How (not) to invest in China.

A series on the China gold rush.
April 15 2005 6:15 AM

The Best China Investment Strategy

Forget about it.

(Continued from Page 1)

In Hong Kong and New York, China stocks may actually be cheap (it's hard to know for sure given the uncertainties surrounding the economy, legal system, accounting system, currency, Taiwan situation, etc.) This said, a China-stock synopsis would not be complete without the caveat that there is absolutely no reason for you to buy them. Buying any stock, even an American one, is far more dangerous than the mainstream media would have you believe (low-cost, diversified funds offer a better risk/reward profile). Buying a single emerging market stock, meanwhile, is akin to playing Russian roulette.

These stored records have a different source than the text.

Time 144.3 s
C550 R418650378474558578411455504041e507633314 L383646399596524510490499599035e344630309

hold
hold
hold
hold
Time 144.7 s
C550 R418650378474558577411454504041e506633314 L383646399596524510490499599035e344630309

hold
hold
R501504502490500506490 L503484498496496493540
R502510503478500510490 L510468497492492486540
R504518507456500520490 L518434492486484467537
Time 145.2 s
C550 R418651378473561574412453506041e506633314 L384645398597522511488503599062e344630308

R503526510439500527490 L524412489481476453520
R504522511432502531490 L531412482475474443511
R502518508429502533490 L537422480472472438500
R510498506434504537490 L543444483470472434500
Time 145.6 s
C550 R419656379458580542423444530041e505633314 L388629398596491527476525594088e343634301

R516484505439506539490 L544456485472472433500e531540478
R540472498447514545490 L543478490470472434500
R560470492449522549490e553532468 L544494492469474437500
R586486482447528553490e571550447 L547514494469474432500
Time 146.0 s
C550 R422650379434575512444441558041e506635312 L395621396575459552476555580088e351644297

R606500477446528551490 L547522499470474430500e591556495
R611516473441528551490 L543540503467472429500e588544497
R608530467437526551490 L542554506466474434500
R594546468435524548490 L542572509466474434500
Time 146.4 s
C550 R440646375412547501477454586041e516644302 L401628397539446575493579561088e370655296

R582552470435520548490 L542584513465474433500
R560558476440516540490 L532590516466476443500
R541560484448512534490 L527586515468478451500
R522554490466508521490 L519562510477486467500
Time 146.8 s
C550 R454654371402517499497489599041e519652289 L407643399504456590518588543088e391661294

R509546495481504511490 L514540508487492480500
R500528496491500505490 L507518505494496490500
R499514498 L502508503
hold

Unless you have a massive portfolio—or an unusually high appetite for risk—you can get all the China exposure you'll ever need by owning U.S. companies that do business there, or, if you're aggressive, small helpings of Asian or emerging-market funds.

If you simply can't stand not having some direct China exposure, then toss a few dollars at a low-cost, diversified country fund. But make sure it's only a few dollars. And recognize that, in addition to the possibility of posting impressive gains, you may 1) lose most of your money; and/or 2) sit tight for 20 to 30 years before you break even. Remember Japan, the last great Asian investment opportunity? Its chief stock index, the Nikkei, currently trades at approximately one-quarter of its 1989 peak.